ROANOKE TIMES 
                      Copyright (c) 1996, Roanoke Times

DATE: Saturday, June 15, 1996                TAG: 9606170063
SECTION: EDITORIAL                PAGE: A-9  EDITION: METRO 


RACE AND THE HIGH COURT

IN OVERTURNING four ethnicity-based congressional districts, one in North Carolina and three in Texas, the U.S. Supreme Court this week achieved a worthy result - but in a worrisome way.

The worthy result is an end, presumably, to one predominantly black and grotesquely shaped district in North Carolina, and to one predominantly Hispanic and two predominantly black districts in Texas. Such gerrymandering has gone to absurd, computer-enabled lengths. The result often is resegregation of voting constituencies, and a dimunition of the political leverage of the mass of minority voters even if the electoral prospects of a few minority politicians are boosted.

Moreover, the rulings this week came in just two of a series of cases involving several states - including Virginia, whose black-majority 3rd Congressional District is to be the subject of constitutional arguments scheduled next month in Roanoke before a panel of three federal judges.

Concerns about the practical effects of race-conscious districting are fit subjects for debate by federal and state lawmakers: Is the Voting Rights Act in fact working to protect minority voting rights?

Such concerns might well serve, too, as grounds for court decisions to rein in overzealous interpretations of the Voting Rights Act - for example, by the Justice departments of the Reagan and Bush administrations - that guided state legislatures to the mistaken conclusion that the act requires the drawing of minority-majority districts wherever remotely possible.

This, however, isn't quite how the rulings are coming down.

Rather than tell state legislatures what they need not do, a majority of the high court is telling state legislatures what they cannot do. Thus does a majority of the high court, giving the lie to the frequent equation of conservatism with judicial restraint, venture further into the political thicket.

The new circumscription is that legislatures cannot make race a predominant factor in district-drawing. This is a corollary of the long-standing and correct principle that racial classifications, to pass constitutional muster, must withstand the strictest level of scrutiny in determining whether they further a legitimate public purpose. But one of those legitimate purposes has been to erase the effects of racial discrimination, an argument the court seems increasingly ready to discount.

Moreover, "predominant factor" can be a slippery concept when it comes to redistricting, which usually is the product of a complex of interests and motives. The Virginia map is absurd, and should be overturned, as it forces Norfolk and Richmond voters into an ugly and gerrymandered, if black-majority, district that increases rather than decreases racial polarization and decreases rather than increases minority voter leverage.
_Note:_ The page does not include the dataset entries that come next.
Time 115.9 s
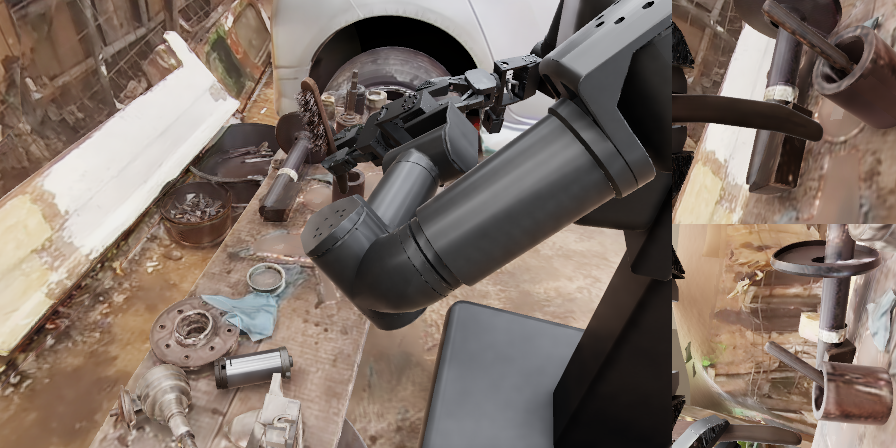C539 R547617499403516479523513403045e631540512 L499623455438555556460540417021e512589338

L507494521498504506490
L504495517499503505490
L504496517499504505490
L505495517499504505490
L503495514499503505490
But, as defenders of the Virginia map point out, its drawing also reflected a legislative desire to protect incumbent Democrats and force two Republicans (Rep. Thomas Bliley and then-Rep., now-Gov. George Allen) into the same district. Those motives are rankly political, of course, and far from noble. So far, though, judges have not said politics is unconstitutional.

The Supreme Court should tread on redistricting, but more cautiously.